Noticing each input element is used by multiple work-items, you can preload all input elements needed by a whole work-group into SLM. Later, when an element is needed, it can be loaded from SLM instead of global memory.
sycl::buffer<int> ibuf(input.data(), N); sycl::buffer<int> obuf(output.data(), N); sycl::buffer<int> kbuf(kernel.data(), M); auto e = q.submit([&](auto &h) { sycl::accessor iacc(ibuf, h, sycl::read_only); sycl::accessor oacc(obuf, h); sycl::accessor kacc(kbuf, h, sycl::read_only); sycl::accessor<int, 1, sycl::access::mode::read_write, sycl::access::target::local> ciacc(sycl::range(256 + (M / 2) * 2), h); h.parallel_for( sycl::nd_range(sycl::range{N}, sycl::range{256}), [=](sycl::nd_item<1> it) { int i = it.get_global_linear_id(); int group = it.get_group()[0]; int gSize = it.get_local_range()[0]; int local_id = it.get_local_id()[0]; int _M = static_cast<int>(M); ciacc[local_id + M / 2] = iacc[i]; if (local_id == 0) { if (group == 0) { for (int j = 0; j < _M / 2; ++j) { ciacc[j] = 0; } } else { for (int j = 0, k = i - _M / 2; j < _M / 2; ++j, ++k) { ciacc[j] = iacc[k]; } } } if (local_id == gSize - 1) { if (group == static_cast<int>(it.get_group_range()[0]) - 1) { for (int j = gSize + _M / 2; j < gSize + _M / 2 + _M / 2; ++j) { ciacc[j] = 0; } } else { for (int j = gSize + _M / 2, k = i + 1; j < gSize + _M / 2 + _M / 2; ++j, ++k) { ciacc[j] = iacc[k]; } } } it.barrier(sycl::access::fence_space::local_space); int t = 0; for (int j = 0, k = local_id; j < _M; ++j, ++k) { t += ciacc[k] * kacc[j]; } oacc[i] = t; }); });
When the work-group starts, all input elements needed by each work-item are loaded into SLM. Each work-item, except the first one and the last one, loads one element into SLM. The first work-item loads neighbors on the left of the first element and the last work item loads neighbors on the right of the last element in the SLM. If no neighbors exist, elements in SLM are filled with 0s.

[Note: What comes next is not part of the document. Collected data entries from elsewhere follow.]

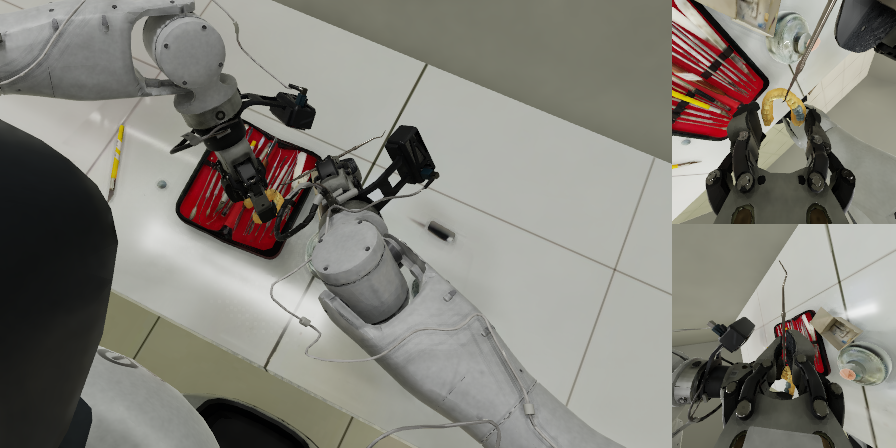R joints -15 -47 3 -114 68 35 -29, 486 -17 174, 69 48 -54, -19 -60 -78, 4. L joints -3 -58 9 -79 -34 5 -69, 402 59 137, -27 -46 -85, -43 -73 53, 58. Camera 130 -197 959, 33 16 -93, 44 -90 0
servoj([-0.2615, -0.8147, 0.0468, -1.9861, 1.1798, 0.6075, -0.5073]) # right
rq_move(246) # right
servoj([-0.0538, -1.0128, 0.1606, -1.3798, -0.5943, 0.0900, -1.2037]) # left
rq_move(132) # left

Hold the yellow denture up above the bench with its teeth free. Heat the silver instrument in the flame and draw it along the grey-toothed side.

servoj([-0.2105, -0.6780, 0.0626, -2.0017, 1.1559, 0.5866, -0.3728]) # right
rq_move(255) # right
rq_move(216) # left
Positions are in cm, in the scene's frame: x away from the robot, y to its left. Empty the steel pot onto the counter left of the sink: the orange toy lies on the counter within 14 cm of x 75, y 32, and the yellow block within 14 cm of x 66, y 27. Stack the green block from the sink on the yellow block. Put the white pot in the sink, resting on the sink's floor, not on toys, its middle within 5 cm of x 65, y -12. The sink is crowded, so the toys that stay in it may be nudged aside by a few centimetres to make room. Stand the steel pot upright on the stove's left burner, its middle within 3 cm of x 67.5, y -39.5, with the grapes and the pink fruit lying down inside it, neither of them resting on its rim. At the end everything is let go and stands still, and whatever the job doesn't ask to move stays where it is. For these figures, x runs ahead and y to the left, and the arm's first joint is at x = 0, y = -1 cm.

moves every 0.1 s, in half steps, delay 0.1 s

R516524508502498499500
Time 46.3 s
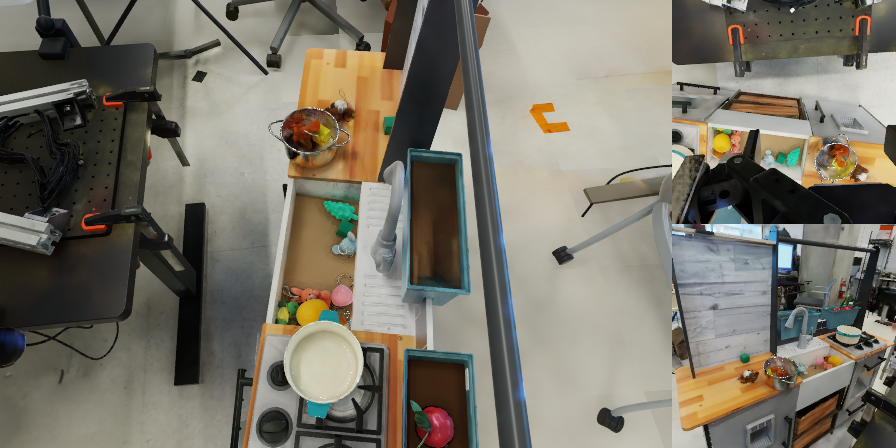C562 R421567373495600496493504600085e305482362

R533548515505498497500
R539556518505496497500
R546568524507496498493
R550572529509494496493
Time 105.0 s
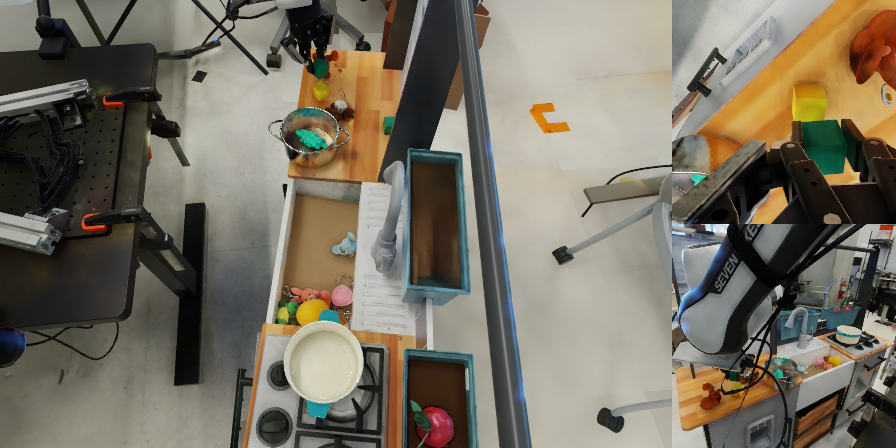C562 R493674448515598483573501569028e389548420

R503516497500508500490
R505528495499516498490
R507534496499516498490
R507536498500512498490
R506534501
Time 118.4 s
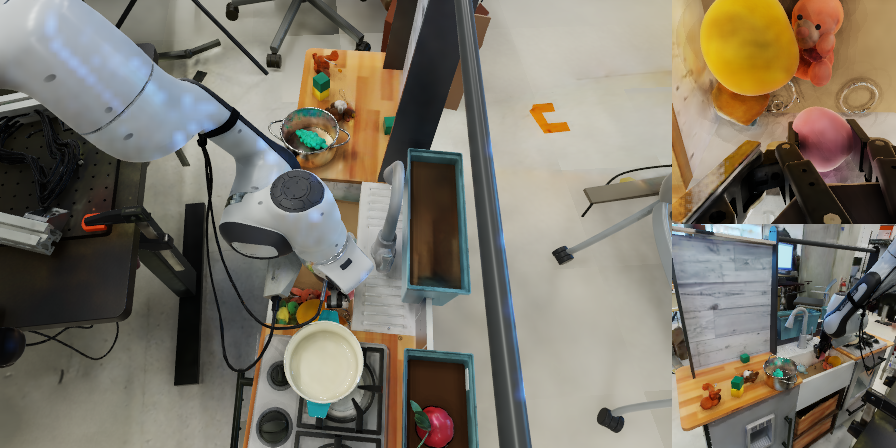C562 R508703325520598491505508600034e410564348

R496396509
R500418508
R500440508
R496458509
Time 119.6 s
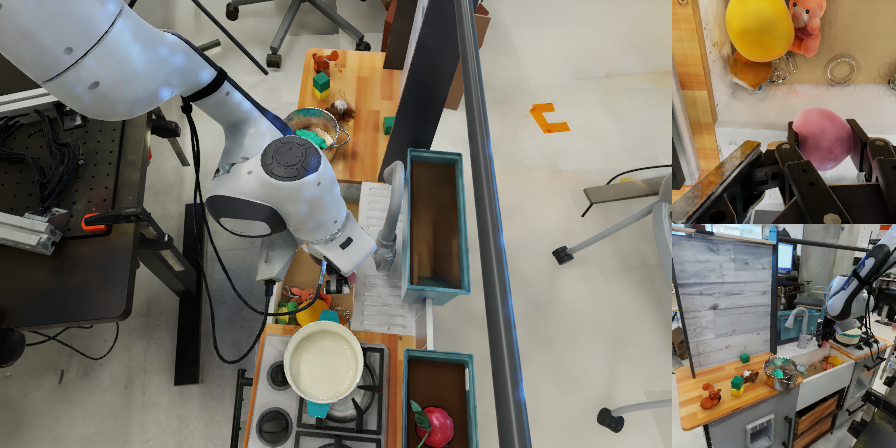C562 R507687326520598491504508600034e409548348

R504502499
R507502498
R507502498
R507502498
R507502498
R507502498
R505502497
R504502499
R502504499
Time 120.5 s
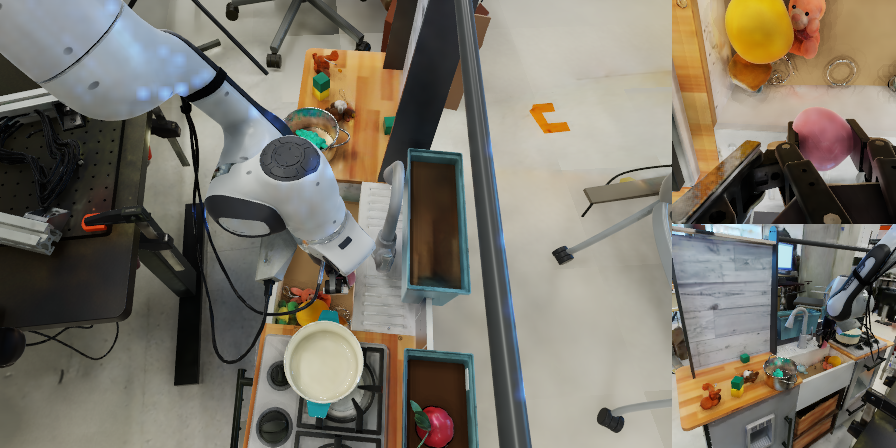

Before convolution starts in each work-item, a local barrier is called to make sure all input elements are loaded into SLM.
The convolution in each work-item is straightforward. All neighboring elements are loaded from the faster SLM instead of global memory.
Troubleshooting SLM Errors
A CL_OUT_OF_RESOURCES error may occur when a kernel uses more __private or __local memory than the emulator supports by default. When this occurs, you will see an error message similar to this:
$ ./myapp : Problem size: c(150,600) = a(150,300) * b(300,600) terminate called after throwing an instance of 'cl::sycl::runtime_error' what(): Native API failed. Native API returns: -5 (CL_OUT_OF_RESOURCES) -5 (CL_OUT_OF_RESOURCES) Aborted (core dumped) $
Or if using onetrace:
$ onetrace -c ./myapp : >>>> [6254070891] zeKernelSuggestGroupSize: hKernel = 0x263b7a0 globalSizeX = 163850 globalSizeY = 1 globalSizeZ = 1 groupSizeX = 0x7fff94e239f0 groupSizeY = 0x7fff94e239f4 groupSizeZ = 0x7fff94e239f8 <<<< [6254082074] zeKernelSuggestGroupSize [922 ns] -> ZE_RESULT_ERROR_OUT_OF_DEVICE_MEMORY(0x1879048195) terminate called after throwing an instance of 'cl::sycl::runtime_error' what(): Native API failed. Native API returns: -5 (CL_OUT_OF_RESOURCES) -5 (CL_OUT_OF_RESOURCES) Aborted (core dumped) $
To see how much memory was being copied to shared local memory and the actual hardware limit, set debug keys:
export PrintDebugMessages=1 export NEOReadDebugKeys=1
This will change the output to:
$ ./myapp : Size of SLM (656384) larger than available (131072) terminate called after throwing an instance of 'cl::sycl::runtime_error' what(): Native API failed. Native API returns: -5 (CL_OUT_OF_RESOURCES) -5 (CL_OUT_OF_RESOURCES) Aborted (core dumped) $
Or, if using onetrace:
$ onetrace -c ./myapp : >>>> [317651739] zeKernelSuggestGroupSize: hKernel = 0x2175ae0 globalSizeX = 163850 globalSizeY = 1 globalSizeZ = 1 groupSizeX = 0x7ffd9caf0950 groupSizeY = 0x7ffd9caf0954 groupSizeZ = 0x7ffd9caf0958 Size of SLM (656384) larger than available (131072) <<<< [317672417] zeKernelSuggestGroupSize [10325 ns] -> ZE_RESULT_ERROR_OUT_OF_DEVICE_MEMORY(0x1879048195) terminate called after throwing an instance of 'cl::sycl::runtime_error' what(): Native API failed. Native API returns: -5 (CL_OUT_OF_RESOURCES) -5 (CL_OUT_OF_RESOURCES) Aborted (core dumped) $
Once you have determined the amount of memory needed, try setting larger values for the CL_CONFIG_CPU_FORCE_PRIVATE_MEM_SIZE or the CL_CONFIG_CPU_FORCE_LOCAL_MEM_SIZE environment variable, as described in the Emulator Environment Variables section of the oneAPI Programming Guide.